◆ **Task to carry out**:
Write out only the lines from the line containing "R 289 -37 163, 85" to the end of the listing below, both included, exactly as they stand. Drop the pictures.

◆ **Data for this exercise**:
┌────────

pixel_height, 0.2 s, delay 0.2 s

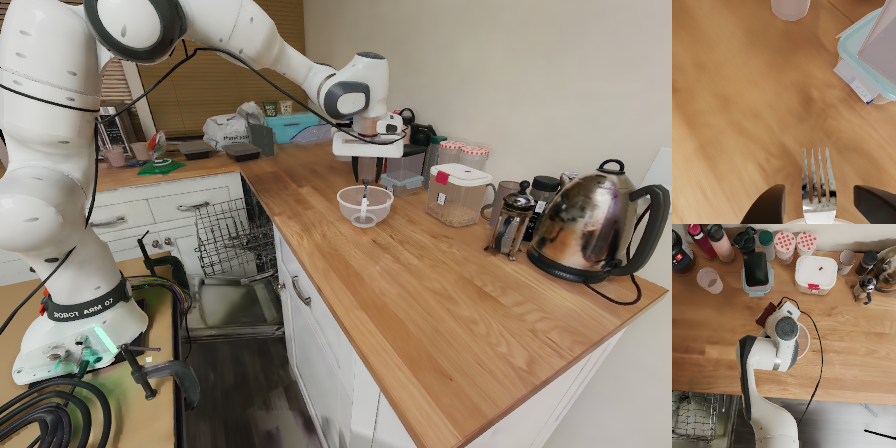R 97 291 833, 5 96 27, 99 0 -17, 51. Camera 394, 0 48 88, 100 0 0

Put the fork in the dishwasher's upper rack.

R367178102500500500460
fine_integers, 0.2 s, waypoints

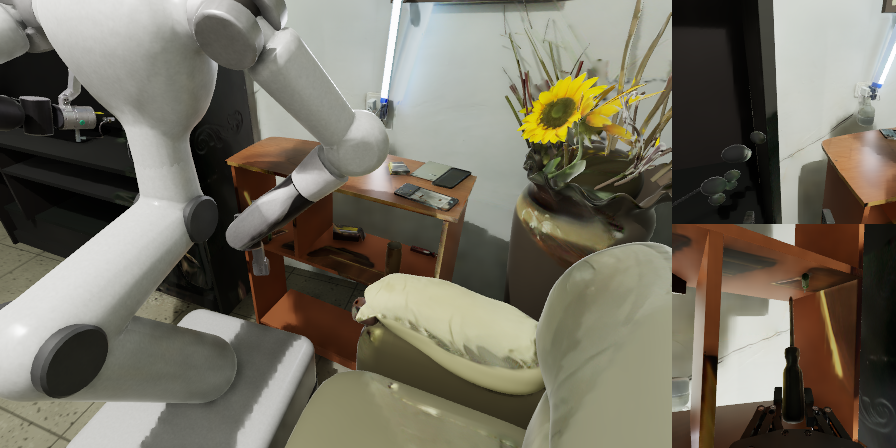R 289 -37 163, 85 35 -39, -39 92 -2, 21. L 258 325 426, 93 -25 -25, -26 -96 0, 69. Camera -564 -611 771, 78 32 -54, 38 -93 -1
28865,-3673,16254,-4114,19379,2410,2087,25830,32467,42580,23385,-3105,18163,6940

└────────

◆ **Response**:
R 289 -37 163, 85 35 -39, -39 92 -2, 21. L 258 325 426, 93 -25 -25, -26 -96 0, 69. Camera -564 -611 771, 78 32 -54, 38 -93 -1
28865,-3673,16254,-4114,19379,2410,2087,25830,32467,42580,23385,-3105,18163,6940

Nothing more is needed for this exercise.